300-L scale-up fermentation
To examine the feasibility of strain JJQ02(pUC18-kan-aldH) for 3-HP production in a larger bioreactor, fed-batch fermentation was carried out in a 300-L bioreactor following the fermentation conditions established in the 5-L fermentor. Two-stage aeration strategy was adopted; aeration rate was lowered to half in the time point of black arrow as shown in Fig. 4. 3-HP achieved 54.5 g/L with a yield of 0.43 mol/mol, and the concentration and yield were 12.2 g/L and 0.11 mol/mol for 1,3-propanediol, 21.3 g/L and 0.17 mol/mol for 2,3-butanediol, and 9.3 g/L and 0.11 mol/mol for acetate in 51 h (Fig. 4).

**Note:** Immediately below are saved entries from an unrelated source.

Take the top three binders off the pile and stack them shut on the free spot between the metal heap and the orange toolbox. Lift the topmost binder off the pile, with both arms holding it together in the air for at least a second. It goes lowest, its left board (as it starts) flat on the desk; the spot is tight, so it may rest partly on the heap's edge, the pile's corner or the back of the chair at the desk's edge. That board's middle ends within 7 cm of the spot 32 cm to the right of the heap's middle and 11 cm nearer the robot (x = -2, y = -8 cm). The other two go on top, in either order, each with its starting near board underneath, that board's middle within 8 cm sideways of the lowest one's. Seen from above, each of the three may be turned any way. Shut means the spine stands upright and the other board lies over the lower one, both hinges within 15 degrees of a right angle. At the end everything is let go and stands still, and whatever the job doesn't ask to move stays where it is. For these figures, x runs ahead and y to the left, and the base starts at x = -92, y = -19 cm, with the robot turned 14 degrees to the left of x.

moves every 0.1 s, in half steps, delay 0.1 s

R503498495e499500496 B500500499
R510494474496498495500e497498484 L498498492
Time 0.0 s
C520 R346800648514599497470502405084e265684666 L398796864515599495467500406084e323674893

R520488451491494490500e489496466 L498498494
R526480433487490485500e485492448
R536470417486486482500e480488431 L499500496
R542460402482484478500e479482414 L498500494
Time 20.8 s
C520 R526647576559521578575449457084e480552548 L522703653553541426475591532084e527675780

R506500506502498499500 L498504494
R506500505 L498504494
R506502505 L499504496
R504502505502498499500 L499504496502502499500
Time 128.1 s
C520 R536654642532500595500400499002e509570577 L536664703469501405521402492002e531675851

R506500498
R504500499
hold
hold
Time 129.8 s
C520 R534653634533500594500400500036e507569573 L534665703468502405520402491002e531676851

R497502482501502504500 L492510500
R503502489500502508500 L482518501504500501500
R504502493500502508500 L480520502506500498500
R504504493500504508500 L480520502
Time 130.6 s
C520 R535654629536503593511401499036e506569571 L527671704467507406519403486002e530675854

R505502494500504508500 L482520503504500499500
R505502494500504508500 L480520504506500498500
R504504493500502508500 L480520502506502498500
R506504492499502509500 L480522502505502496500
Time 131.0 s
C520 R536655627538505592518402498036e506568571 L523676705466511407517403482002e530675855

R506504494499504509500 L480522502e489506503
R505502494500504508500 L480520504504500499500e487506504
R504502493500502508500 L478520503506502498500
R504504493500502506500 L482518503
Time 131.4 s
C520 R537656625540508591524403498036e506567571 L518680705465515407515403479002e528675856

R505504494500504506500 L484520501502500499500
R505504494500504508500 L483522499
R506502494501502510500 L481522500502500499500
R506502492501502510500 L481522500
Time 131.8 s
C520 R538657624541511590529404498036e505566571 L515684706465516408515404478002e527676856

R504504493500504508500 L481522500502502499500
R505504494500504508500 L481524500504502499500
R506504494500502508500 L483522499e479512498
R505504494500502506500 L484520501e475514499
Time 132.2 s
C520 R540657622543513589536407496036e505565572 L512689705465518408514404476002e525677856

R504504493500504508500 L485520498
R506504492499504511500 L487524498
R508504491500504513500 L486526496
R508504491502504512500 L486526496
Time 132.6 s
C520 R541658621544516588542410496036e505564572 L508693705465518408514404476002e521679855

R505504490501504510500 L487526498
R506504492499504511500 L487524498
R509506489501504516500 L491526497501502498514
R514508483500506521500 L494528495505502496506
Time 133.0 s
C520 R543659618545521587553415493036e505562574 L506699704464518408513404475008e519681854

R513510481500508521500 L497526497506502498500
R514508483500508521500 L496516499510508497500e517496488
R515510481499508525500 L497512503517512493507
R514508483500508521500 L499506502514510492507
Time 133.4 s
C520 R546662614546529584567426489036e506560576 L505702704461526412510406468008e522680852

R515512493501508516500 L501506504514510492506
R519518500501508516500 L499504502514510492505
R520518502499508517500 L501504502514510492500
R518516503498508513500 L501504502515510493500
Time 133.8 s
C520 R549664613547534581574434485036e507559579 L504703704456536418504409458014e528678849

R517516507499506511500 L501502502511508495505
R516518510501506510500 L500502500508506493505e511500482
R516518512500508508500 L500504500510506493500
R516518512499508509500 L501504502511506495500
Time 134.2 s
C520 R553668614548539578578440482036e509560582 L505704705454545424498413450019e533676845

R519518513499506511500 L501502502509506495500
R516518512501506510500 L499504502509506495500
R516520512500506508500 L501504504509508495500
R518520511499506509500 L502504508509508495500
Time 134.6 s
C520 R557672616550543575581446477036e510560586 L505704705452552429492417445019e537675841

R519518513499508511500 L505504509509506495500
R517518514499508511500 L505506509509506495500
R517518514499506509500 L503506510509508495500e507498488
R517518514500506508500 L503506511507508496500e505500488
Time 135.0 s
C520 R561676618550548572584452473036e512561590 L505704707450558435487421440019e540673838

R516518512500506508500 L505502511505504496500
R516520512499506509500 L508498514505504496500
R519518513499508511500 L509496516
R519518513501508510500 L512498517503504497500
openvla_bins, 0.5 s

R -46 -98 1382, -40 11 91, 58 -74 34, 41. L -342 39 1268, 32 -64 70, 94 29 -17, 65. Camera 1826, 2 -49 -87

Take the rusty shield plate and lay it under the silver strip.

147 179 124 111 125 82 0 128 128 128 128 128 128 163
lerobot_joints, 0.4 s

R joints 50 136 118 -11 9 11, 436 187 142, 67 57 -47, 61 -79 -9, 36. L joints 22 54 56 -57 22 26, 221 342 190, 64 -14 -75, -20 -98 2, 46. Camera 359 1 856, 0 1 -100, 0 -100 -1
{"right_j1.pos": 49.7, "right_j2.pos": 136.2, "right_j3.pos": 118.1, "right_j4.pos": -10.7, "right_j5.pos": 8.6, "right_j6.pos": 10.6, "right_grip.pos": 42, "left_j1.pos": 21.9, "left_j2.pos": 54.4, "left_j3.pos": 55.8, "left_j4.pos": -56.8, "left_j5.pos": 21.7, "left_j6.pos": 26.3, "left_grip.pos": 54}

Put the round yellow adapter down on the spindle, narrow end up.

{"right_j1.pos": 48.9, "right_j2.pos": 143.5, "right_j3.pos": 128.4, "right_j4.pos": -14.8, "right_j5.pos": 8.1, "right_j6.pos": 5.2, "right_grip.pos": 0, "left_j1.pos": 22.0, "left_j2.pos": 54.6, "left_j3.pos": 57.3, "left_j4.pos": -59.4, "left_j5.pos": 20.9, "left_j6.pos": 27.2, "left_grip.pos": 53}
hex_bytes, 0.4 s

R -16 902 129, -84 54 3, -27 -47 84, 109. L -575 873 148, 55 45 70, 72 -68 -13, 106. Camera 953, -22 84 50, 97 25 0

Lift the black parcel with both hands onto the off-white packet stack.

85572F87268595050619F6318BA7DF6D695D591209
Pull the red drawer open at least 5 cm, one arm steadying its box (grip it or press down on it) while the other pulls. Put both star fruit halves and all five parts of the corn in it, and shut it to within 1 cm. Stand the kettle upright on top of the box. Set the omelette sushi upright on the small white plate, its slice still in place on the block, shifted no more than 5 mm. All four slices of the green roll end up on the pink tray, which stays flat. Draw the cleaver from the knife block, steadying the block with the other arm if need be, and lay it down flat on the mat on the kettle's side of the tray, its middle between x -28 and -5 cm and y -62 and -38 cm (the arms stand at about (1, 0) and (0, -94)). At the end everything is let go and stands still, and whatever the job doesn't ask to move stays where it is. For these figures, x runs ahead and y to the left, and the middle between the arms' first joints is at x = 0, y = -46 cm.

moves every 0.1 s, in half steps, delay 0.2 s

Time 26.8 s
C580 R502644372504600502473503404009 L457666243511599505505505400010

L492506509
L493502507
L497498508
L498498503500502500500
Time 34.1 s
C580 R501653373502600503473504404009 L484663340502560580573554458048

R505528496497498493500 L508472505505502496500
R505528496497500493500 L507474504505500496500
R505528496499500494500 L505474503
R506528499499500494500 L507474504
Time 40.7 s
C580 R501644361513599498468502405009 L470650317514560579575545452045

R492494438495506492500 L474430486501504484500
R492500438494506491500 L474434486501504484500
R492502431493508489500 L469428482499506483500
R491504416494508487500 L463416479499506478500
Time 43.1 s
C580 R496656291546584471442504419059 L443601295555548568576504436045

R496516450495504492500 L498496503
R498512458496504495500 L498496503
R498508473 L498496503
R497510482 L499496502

Compared with the results obtained in the 5-L reactor, the titer and molar yield of 2,3-butanediol in the 300-L reactor were obviously increased, which were similar to those with the same strain in the 5-L reactor at a constant aeration rate of 1 vvm. It implied that the oxygen transfer in the 300-L reactor might be somewhat higher than that in the 5-L reactor with reduced aeration rate because some researches have indicated that production of 2,3-butanediol requires suitable aeration rate (Cheng et al. 2004; Shi et al. 2014; Xu et al. 2014). Under the aeration condition in the 300-L reactor, expression of the enzymes related with 2,3-butanediol formation and the NADH pool or NADH/NAD+ ratio promoted 2,3-butanediol production, and the expression of DhaB and AldH might be slightly affected.
With a view to redox balance, in the ldhA dhaT double-mutant strain, NADH formed in the reaction catalyzed by ALDH was partly regenerated through the formation of 2,3-butanediol and other reduced metabolites such as ethanol and succinate, and partly by the electron transport chain (Richardson 2000; Kumar et al. 2013b). Therefore, the aeration rate in the micro-aeration fermentation significantly affected the end products. In fermentation in the 300-L reactor, although the aeration rate was reduced to half of the initial one, the oxygen transfer situation might still differ greatly from that in the 5-L reactor due to the different oxygen transfer characteristics, which was a traditional topic in bioprocess scale-up. The differences in products distribution in different reactors indicated the importance of precise control of oxygen supply, while only reducing the aeration rate seemed too roughly. However, although the 3-HP titer and yield differed slightly from those in the 5-L reactor, the scale-up was successful. Since the performance of oxygen transfer in the 300-L reactor was different from that in the 5-L reactor, it was expected that further precise regulation of the aeration rate in 300-L reactor could enhance the 3-HP level.